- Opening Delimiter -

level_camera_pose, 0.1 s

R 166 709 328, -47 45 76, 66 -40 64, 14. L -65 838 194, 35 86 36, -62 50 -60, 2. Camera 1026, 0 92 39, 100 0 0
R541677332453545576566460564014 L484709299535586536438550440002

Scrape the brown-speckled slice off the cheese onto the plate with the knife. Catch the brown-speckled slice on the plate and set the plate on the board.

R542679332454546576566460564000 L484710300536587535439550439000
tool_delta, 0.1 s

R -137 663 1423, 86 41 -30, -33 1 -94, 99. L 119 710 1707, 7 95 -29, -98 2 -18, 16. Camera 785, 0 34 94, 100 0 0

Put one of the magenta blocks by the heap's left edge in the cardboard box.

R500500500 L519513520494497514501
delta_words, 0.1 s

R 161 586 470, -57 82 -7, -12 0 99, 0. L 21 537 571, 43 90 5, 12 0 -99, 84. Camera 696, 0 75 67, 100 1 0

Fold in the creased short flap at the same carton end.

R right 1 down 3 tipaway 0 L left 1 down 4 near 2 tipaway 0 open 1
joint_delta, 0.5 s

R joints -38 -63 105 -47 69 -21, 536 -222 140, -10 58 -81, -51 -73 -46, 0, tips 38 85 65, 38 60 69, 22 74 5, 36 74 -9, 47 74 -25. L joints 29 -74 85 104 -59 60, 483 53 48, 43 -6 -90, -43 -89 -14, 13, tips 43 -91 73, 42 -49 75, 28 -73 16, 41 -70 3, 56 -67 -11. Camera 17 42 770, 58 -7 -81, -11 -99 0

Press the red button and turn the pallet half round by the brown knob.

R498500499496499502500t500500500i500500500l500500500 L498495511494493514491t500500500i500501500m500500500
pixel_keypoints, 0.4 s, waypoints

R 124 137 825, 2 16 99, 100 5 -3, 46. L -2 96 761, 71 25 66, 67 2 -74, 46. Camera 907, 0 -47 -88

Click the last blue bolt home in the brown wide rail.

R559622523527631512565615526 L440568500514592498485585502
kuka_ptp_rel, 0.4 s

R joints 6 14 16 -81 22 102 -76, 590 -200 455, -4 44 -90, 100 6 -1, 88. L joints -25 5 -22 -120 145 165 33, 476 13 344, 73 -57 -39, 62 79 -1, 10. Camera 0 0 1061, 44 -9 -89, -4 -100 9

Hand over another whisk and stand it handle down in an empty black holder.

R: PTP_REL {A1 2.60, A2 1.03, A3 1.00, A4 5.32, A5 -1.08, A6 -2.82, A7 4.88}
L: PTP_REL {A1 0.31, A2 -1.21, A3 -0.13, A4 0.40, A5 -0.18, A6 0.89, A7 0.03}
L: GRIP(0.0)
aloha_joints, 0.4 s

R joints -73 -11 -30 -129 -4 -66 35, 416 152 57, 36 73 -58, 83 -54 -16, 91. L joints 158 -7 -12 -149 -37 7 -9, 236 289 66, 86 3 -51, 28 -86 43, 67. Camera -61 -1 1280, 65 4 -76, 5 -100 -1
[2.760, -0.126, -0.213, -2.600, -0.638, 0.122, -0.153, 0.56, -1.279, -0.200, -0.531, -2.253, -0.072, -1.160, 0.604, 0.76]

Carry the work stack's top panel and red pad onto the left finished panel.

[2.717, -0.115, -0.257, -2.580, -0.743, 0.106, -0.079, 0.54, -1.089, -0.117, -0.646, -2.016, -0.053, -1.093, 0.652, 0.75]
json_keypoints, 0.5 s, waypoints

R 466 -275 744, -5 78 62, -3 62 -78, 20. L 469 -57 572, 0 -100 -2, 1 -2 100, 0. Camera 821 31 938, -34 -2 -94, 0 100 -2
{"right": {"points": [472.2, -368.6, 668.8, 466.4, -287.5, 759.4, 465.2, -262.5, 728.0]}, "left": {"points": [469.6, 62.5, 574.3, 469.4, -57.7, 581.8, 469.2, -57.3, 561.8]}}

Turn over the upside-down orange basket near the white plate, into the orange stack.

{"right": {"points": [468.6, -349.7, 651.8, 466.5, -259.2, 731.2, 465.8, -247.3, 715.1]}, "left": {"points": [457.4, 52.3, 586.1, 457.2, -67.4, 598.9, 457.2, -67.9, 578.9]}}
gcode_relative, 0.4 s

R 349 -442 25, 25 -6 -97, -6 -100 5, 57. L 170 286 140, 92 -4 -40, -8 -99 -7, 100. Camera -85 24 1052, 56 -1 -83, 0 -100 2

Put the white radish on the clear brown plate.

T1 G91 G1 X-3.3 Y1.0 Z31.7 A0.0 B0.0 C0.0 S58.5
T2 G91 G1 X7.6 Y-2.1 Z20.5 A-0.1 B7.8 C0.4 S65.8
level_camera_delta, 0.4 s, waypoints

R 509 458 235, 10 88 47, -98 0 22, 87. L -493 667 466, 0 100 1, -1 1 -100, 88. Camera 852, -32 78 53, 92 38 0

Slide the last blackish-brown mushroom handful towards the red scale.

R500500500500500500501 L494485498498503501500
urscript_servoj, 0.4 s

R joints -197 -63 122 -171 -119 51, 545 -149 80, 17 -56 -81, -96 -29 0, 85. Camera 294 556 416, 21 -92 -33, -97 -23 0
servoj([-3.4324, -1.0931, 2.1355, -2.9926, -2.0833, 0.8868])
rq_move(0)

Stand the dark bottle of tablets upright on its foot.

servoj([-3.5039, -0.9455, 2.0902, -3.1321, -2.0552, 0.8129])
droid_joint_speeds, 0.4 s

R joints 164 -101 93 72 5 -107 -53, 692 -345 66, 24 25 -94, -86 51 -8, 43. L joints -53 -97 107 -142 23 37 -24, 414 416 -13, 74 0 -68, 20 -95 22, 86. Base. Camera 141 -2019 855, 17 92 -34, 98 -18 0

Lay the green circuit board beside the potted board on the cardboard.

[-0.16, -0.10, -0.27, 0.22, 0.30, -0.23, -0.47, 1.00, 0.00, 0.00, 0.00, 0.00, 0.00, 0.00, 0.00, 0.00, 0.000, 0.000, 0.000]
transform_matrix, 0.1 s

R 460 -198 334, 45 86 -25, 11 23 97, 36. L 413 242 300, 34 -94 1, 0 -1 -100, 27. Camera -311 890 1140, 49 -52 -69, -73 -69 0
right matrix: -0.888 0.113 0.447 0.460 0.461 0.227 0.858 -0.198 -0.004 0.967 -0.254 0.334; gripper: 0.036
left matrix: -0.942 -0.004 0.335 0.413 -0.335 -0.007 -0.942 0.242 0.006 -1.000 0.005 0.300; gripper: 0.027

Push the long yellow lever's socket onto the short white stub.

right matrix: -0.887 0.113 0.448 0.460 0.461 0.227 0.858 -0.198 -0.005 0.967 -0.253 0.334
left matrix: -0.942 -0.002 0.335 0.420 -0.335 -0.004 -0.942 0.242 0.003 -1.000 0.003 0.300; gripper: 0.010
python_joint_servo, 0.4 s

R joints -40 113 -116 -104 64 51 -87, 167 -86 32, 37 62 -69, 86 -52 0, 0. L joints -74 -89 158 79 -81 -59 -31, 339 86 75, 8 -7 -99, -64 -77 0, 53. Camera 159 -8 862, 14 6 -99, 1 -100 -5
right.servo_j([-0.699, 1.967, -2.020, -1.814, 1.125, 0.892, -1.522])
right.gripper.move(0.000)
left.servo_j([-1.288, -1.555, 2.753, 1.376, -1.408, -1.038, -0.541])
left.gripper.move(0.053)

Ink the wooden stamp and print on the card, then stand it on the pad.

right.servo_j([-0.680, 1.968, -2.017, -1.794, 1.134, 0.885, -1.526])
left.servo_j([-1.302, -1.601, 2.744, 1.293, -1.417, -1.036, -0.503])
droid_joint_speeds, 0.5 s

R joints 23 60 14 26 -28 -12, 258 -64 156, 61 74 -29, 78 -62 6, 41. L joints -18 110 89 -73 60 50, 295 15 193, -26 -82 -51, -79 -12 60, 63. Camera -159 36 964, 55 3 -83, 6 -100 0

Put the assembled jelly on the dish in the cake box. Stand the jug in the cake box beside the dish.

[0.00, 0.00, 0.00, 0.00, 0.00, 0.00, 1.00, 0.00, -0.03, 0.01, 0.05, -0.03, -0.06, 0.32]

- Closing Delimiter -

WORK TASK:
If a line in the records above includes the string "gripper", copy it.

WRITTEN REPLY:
right matrix: -0.888 0.113 0.447 0.460 0.461 0.227 0.858 -0.198 -0.004 0.967 -0.254 0.334; gripper: 0.036
left matrix: -0.942 -0.004 0.335 0.413 -0.335 -0.007 -0.942 0.242 0.006 -1.000 0.005 0.300; gripper: 0.027
left matrix: -0.942 -0.002 0.335 0.420 -0.335 -0.004 -0.942 0.242 0.003 -1.000 0.003 0.300; gripper: 0.010
right.gripper.move(0.000)
left.gripper.move(0.053)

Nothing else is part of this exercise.